All of these are index tests, which do not give us proper insight into the behaviour of the material under traffic loads and in different moisture conditions. A better under­standing of actual in-situ behaviour can be obtained with the cyclic load triaxial test and with the Falling Weight Deflectometer (FWD) and other in-situ tests. From June 2004 the manufacturers of aggregates in the EU are required to undertake the initial type test and Factory Production Control to ensure that their products conform with European Standard EN 13242 (CEN, 2002).

Routine pavement design is based on an elastic calculation, with a resilient modulus. The design criterion is, typically, a limit placed on the maximum vertical strain. More elaborated models take into account the irreversible behaviour, e. g.:

• The Chazallon-Hornych model is based on the Hujeux multi-mechanism yield surface improved by a kinematical hardening; and

• The Suiker and Mayoraz elasto-visco-plastic models evaluate the irreversible strains on the basis of an overstress (Perzyna theory) which is the distance be­tween the stress level and a visco-plastic potential.

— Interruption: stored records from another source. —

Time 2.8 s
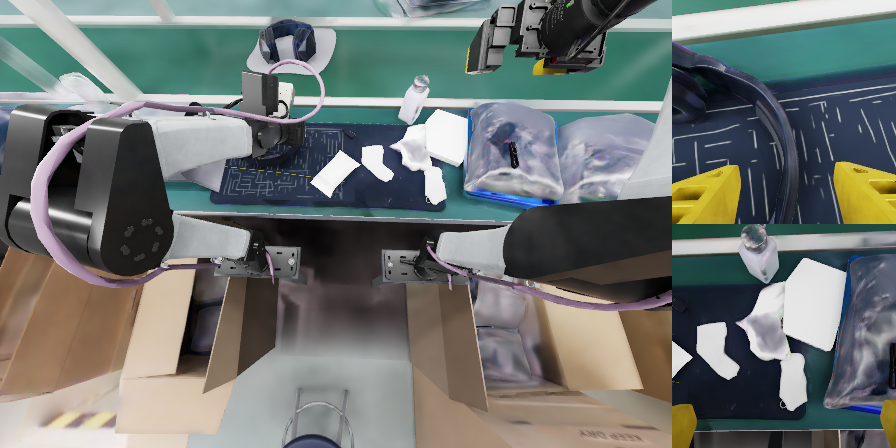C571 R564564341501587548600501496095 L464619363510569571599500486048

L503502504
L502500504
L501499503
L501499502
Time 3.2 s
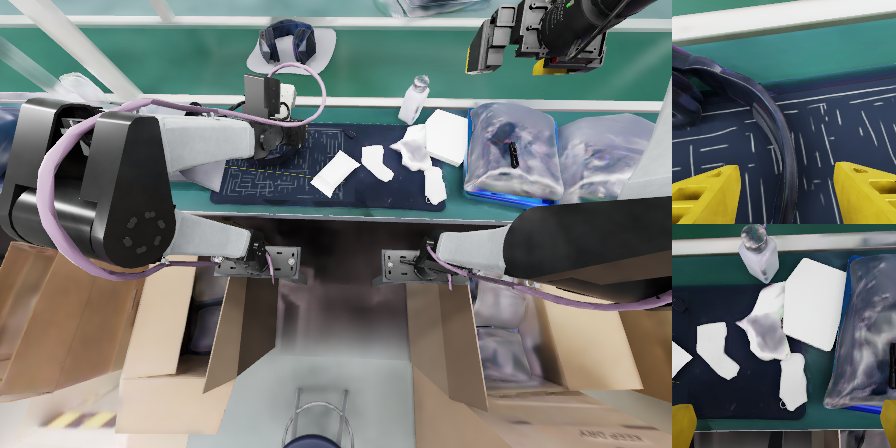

Each of these elaborated models is then based on a yield surface, a potential surface, a limit surface, in all cases a surface typical of the granular soil mechanics, with a frictional mechanism, possibly a cap contractive mechanism, a dependency not only on the shear/von Mise’s stress but also on the mean stress (p — q plane), and on the Lode angle.

How can we adapt these models to take into account the suction variation effects? For routine pavement design, only the elastic moduli need to be adapted. For the higher-level models, the yield surface and hardening mechanism also need to be adapted.

During the two last decades a number of models for partly saturated soils have been proposed (forareview, see e. g. Laloui etal., 2001). Most of them are based on the suction as an additional variable, with the same status as the stress tensor.

The so-called Barcelona Basic Model – BBM, proposed by Alonso et al (1990) is probably one of the best known. It is now the reference for most new develop­ments in mechanics of geomaterials under partial saturation.

The BBM is based on the well-known CamClay model. It is written within the framework of the independent stresses state variables p — q — s defined in Section 9.5.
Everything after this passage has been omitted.